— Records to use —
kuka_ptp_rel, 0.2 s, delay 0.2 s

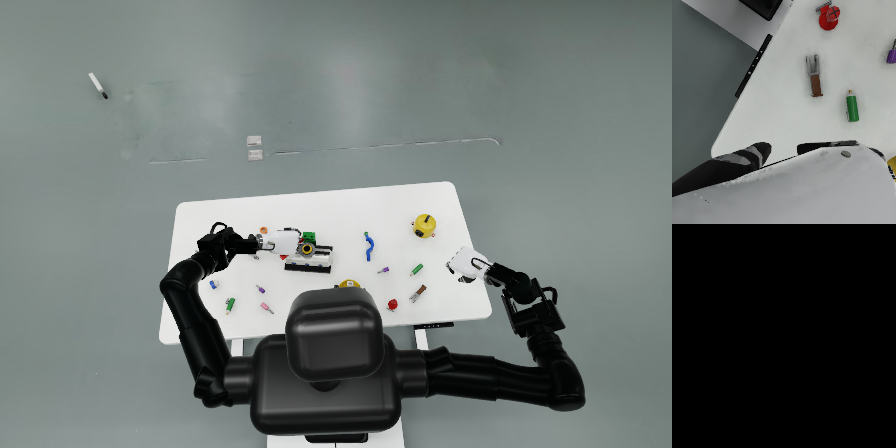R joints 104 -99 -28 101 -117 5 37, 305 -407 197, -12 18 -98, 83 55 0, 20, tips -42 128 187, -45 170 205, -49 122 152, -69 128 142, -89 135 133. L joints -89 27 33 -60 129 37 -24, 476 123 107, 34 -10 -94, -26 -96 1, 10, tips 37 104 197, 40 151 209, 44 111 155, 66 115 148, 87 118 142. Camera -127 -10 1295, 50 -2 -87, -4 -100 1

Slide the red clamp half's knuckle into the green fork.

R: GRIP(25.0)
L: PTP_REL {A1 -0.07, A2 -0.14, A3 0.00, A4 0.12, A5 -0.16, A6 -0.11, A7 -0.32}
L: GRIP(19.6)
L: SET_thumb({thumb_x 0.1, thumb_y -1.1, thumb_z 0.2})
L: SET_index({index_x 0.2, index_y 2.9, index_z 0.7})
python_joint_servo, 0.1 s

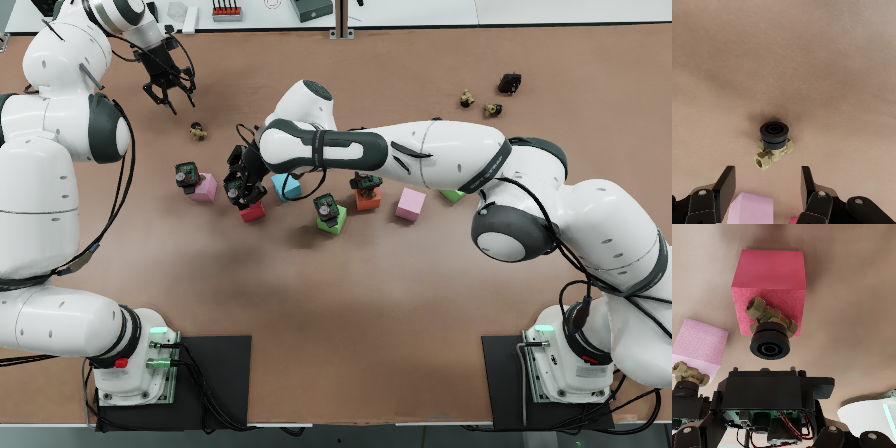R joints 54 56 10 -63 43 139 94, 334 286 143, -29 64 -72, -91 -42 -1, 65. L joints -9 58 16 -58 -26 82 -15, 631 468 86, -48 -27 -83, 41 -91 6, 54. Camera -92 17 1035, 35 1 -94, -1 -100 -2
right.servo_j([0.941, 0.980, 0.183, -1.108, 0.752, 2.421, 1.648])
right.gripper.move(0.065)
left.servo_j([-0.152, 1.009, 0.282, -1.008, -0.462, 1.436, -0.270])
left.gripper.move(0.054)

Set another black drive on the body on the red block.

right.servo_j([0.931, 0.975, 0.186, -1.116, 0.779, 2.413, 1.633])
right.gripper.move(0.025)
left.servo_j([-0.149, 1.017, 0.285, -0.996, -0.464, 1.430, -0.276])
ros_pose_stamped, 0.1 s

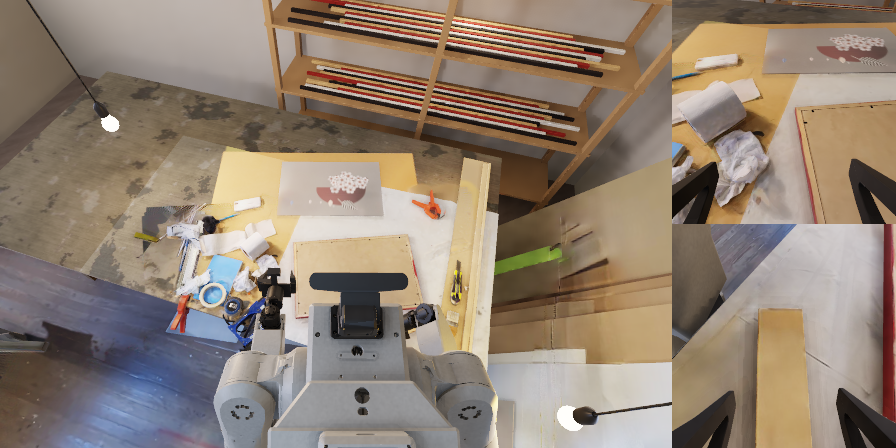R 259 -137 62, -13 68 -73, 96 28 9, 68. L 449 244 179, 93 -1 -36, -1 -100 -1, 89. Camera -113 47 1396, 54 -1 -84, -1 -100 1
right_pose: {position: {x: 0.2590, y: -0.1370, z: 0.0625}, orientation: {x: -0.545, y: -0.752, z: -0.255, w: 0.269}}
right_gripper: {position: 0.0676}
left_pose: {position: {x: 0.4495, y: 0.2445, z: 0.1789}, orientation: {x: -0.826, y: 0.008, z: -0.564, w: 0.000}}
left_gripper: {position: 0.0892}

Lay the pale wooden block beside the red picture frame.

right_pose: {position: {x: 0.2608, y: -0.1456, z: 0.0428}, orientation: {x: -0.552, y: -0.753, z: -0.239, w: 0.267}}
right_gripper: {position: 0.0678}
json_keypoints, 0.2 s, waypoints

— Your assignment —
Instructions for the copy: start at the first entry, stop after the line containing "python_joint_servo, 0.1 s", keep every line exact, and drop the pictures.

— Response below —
kuka_ptp_rel, 0.2 s, delay 0.2 s

R joints 104 -99 -28 101 -117 5 37, 305 -407 197, -12 18 -98, 83 55 0, 20, tips -42 128 187, -45 170 205, -49 122 152, -69 128 142, -89 135 133. L joints -89 27 33 -60 129 37 -24, 476 123 107, 34 -10 -94, -26 -96 1, 10, tips 37 104 197, 40 151 209, 44 111 155, 66 115 148, 87 118 142. Camera -127 -10 1295, 50 -2 -87, -4 -100 1

Slide the red clamp half's knuckle into the green fork.

R: GRIP(25.0)
L: PTP_REL {A1 -0.07, A2 -0.14, A3 0.00, A4 0.12, A5 -0.16, A6 -0.11, A7 -0.32}
L: GRIP(19.6)
L: SET_thumb({thumb_x 0.1, thumb_y -1.1, thumb_z 0.2})
L: SET_index({index_x 0.2, index_y 2.9, index_z 0.7})
python_joint_servo, 0.1 s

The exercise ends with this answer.